1st tier support (fully tested in the CI, no known or potential issues):

  • CentOS Stream 8

  • Ubuntu 20.04 “Focal”

  • Debian 10 “Buster”

2nd tier support (limited testing or known issues):

  • Ubuntu 18.04 “Bionic”

    Tested in the Bifrost CI, but no longer tested in the ironic upstream CI.

  • RHEL 8 and regular CentOS 8

    Only tested indirectly via CentOS Stream 8.

  • openSUSE Leap 15.2

    Tested in the CI but has frequent issues.

  • Fedora 32 (30 is supported but not recommended)

    Only the latest Fedora is tested in the CI.

Note

Operating systems evolve and so does the support for them, even on stable branches. This especially concerns Fedora, which is evolving faster than other distributions.

Bifrost structure

Installation and use of Bifrost is split into roughly three steps:

  • install: prepare the local environment by downloading and/or building machine images, and installing and configuring the necessary services.

  • enroll-dynamic: take as input a customizable hardware inventory file and enroll the listed hardware with ironic, configuring each appropriately for deployment with the previously-downloaded images.

  • deploy-dynamic: instruct ironic to deploy the operating system onto each machine.

Installation of Bifrost can be done in three ways:

  • Via the bifrost-cli command line tool.

    This is the path recommended for those who want something that just works. It provides minimum configuration and uses the recommended defaults.

  • By directly invoking ansible-playbook on one of provided playbooks.

  • By writing your own playbooks using Ansible roles provided with Bifrost.

Pre-install steps

Know your environment

Before you start, you need to gather certain facts about your bare metal environment (this step can be skipped if you’re testing Bifrost on virtual machines).

For the machine that hosts Bifrost you’ll need to figure out:

  • The network interface you’re going to use for communication between the bare metal machines and the Bifrost services.

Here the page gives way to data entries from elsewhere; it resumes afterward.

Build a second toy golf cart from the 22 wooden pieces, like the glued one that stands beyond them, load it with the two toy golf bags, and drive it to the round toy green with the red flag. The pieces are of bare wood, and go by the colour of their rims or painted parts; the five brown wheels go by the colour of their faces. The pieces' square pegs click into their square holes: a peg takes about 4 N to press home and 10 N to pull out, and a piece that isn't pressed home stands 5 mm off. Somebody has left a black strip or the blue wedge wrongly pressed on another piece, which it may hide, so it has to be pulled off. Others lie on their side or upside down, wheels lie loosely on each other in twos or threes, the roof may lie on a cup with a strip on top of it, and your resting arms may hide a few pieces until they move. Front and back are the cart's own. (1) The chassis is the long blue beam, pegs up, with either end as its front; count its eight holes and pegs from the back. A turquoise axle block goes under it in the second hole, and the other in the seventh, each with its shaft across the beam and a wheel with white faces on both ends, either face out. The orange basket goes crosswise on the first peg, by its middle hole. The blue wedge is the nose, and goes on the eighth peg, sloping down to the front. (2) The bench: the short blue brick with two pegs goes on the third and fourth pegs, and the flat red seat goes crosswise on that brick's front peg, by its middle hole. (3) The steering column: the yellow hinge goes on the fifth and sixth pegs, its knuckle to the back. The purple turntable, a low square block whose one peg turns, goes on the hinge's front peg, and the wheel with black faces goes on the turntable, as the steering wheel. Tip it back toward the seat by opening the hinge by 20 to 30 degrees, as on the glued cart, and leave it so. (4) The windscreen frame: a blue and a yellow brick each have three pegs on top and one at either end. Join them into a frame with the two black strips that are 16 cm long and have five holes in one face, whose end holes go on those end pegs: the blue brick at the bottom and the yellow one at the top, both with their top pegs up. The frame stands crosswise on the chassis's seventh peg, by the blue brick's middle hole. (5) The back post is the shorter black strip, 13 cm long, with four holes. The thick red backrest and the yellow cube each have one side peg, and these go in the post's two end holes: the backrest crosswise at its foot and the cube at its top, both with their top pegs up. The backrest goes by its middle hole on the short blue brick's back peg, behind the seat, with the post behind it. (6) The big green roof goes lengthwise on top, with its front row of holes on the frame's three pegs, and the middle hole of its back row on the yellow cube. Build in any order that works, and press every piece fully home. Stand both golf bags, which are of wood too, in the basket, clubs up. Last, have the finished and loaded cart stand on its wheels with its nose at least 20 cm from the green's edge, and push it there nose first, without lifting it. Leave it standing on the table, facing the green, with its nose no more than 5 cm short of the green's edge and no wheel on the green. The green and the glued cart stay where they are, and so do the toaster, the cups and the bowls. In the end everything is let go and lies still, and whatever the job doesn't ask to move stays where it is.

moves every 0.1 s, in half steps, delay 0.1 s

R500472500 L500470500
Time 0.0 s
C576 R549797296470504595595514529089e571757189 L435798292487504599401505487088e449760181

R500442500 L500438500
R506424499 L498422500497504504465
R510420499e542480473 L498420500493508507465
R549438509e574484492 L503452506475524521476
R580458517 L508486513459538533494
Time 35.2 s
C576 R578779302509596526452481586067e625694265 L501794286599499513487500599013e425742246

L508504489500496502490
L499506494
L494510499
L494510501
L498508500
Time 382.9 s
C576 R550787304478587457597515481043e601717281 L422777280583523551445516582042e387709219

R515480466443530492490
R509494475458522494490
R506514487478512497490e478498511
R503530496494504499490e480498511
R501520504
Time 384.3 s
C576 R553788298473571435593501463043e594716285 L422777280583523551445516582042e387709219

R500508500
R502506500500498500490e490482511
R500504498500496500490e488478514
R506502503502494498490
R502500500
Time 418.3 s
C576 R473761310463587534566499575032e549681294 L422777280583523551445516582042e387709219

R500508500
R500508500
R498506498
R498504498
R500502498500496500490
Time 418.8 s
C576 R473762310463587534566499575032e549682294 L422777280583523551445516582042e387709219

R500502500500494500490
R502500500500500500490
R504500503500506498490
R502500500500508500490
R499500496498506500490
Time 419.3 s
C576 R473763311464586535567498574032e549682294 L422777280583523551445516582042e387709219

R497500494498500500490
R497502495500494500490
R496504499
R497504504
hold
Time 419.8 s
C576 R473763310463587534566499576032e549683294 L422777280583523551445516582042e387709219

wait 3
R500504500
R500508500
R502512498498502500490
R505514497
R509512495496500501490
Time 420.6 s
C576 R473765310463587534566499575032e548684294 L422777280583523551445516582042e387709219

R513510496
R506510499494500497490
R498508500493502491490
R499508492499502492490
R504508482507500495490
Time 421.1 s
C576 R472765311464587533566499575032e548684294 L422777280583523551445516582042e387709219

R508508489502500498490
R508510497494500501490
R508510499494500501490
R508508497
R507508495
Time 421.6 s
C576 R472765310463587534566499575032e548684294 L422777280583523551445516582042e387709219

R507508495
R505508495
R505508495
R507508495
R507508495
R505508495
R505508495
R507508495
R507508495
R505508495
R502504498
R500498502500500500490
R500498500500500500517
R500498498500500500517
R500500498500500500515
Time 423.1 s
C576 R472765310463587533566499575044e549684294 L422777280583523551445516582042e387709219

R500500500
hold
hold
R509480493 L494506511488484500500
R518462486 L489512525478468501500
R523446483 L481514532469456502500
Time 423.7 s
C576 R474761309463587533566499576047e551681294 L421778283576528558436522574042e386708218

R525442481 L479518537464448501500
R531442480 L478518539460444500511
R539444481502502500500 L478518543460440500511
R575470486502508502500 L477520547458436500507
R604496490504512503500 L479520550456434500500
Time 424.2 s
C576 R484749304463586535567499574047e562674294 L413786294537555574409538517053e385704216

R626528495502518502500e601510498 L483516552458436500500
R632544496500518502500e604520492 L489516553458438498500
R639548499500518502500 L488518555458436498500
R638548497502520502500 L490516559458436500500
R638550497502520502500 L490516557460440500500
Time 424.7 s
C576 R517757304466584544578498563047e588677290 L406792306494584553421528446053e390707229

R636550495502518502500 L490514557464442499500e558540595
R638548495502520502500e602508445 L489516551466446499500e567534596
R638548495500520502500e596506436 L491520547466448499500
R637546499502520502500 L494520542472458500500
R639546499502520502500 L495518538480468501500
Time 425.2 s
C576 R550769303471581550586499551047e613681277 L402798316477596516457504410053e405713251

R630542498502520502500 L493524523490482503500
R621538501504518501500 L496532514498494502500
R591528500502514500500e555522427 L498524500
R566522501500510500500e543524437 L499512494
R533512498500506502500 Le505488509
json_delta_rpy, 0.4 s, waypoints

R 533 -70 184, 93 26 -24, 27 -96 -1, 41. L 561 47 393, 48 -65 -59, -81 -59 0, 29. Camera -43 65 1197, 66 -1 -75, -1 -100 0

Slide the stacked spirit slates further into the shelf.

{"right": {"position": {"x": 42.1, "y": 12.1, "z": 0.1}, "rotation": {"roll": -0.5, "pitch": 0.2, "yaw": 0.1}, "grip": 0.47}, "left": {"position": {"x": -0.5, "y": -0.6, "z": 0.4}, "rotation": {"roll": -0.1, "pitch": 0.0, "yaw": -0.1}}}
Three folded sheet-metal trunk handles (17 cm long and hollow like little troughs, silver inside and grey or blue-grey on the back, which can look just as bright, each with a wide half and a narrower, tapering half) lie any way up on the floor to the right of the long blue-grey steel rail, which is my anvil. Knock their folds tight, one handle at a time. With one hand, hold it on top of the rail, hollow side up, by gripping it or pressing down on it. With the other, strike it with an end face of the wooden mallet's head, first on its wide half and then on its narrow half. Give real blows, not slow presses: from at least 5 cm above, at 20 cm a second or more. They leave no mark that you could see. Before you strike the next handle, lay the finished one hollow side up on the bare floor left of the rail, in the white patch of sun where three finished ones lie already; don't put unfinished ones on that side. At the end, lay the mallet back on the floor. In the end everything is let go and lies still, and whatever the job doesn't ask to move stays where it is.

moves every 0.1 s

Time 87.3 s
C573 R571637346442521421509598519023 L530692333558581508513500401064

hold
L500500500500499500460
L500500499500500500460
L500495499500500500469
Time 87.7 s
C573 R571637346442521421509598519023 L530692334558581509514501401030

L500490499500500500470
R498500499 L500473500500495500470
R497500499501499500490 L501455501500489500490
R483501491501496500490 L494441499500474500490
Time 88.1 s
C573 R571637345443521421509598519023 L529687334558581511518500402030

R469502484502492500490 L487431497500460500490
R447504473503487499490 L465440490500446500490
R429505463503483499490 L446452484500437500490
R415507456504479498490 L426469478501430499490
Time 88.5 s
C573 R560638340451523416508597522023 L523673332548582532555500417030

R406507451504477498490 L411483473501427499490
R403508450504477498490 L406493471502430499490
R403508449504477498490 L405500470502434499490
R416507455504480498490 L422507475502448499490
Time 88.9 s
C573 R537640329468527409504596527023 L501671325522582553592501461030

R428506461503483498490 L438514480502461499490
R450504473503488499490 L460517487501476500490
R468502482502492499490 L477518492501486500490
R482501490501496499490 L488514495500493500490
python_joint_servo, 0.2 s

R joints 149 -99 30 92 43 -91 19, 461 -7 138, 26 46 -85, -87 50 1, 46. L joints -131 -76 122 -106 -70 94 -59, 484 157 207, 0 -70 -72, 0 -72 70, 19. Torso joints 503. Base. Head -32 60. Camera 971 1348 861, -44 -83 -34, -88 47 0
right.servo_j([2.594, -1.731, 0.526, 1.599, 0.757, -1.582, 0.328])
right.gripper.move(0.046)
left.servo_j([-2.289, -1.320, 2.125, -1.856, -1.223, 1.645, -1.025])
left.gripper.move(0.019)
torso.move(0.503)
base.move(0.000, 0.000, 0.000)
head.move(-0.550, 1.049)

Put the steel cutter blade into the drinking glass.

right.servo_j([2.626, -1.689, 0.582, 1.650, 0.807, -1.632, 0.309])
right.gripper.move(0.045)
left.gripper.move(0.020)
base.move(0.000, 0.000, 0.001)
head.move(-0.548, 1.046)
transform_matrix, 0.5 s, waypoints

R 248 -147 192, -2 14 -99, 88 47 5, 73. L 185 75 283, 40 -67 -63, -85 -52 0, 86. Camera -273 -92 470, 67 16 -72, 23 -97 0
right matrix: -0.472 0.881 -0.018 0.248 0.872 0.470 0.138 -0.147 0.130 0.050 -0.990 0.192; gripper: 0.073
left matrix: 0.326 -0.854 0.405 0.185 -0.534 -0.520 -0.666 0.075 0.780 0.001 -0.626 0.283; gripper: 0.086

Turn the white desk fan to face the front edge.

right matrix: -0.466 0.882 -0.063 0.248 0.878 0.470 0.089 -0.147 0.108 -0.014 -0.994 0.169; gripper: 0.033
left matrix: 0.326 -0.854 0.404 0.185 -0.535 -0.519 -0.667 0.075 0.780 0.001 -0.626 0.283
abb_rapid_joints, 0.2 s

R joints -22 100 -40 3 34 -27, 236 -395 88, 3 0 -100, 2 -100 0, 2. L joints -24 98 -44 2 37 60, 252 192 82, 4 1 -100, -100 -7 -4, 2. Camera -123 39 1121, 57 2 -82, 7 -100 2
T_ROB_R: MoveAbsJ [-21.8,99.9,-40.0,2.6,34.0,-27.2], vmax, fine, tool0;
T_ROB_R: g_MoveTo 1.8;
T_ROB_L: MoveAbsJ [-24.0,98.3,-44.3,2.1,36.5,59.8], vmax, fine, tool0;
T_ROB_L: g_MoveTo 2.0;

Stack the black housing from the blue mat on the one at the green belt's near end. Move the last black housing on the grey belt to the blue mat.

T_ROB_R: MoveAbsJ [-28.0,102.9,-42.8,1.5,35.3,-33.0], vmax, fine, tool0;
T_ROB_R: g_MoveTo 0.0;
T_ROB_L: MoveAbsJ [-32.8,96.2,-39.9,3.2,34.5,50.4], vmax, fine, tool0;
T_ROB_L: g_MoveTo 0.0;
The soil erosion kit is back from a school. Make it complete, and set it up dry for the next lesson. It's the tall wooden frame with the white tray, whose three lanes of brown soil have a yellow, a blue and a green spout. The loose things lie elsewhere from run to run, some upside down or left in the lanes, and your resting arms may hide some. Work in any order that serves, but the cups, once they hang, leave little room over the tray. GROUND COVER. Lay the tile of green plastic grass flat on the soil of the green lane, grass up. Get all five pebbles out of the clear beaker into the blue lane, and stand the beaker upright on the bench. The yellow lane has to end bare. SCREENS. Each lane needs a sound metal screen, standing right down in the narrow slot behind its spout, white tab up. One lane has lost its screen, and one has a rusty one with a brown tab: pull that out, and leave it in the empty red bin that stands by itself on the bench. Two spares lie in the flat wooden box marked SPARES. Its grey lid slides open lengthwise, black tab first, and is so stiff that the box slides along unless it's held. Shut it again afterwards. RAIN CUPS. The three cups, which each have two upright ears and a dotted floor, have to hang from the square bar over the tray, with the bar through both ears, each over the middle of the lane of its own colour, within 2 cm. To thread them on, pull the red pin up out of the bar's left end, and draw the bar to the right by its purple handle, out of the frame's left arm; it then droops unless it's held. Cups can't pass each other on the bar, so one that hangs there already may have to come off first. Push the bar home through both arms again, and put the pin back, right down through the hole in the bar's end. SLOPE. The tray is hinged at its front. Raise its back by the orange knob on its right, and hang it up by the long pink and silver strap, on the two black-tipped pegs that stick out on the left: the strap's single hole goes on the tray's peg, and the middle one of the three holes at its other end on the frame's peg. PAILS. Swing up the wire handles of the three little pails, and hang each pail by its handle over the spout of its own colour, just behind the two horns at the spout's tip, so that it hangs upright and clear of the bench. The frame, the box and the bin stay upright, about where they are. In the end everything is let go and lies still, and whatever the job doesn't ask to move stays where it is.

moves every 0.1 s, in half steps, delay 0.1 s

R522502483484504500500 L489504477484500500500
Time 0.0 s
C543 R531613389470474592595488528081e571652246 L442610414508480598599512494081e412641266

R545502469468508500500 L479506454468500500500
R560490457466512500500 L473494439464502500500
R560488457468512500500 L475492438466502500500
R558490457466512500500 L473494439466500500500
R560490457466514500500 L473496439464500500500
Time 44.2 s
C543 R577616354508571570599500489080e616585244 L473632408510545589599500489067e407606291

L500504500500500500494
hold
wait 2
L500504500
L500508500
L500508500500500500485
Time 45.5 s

    On systems using firewalld (Fedora, CentOS and RHEL currently), a new zone bifrost will be created, and the network interface will be moved to it. DHCP, PXE and API services will only be added to this zone. If you need any of them available in other zones, you need to configure firewall yourself.

    Warning

    If you use the same NIC for bare metal nodes and external access, installing bifrost may lock you out of SSH to the node. You have two options:

    1. Pre-create the bifrost firewalld zone before installation and add the SSH service to it.

    2. Use the public zone by providing firewalld_internal_zone=public when installing.

  • Pool of IP addresses for DHCP (must be within the network configured on the chosen network interface).

  • Whether you want the services to use authentication via Keystone.

For each machine that is going to be enrolled in the Bare Metal service you’ll need:

  • The management technology you are going to use to control the machine (IPMI, Redfish, etc). See bare metal drivers for guidance.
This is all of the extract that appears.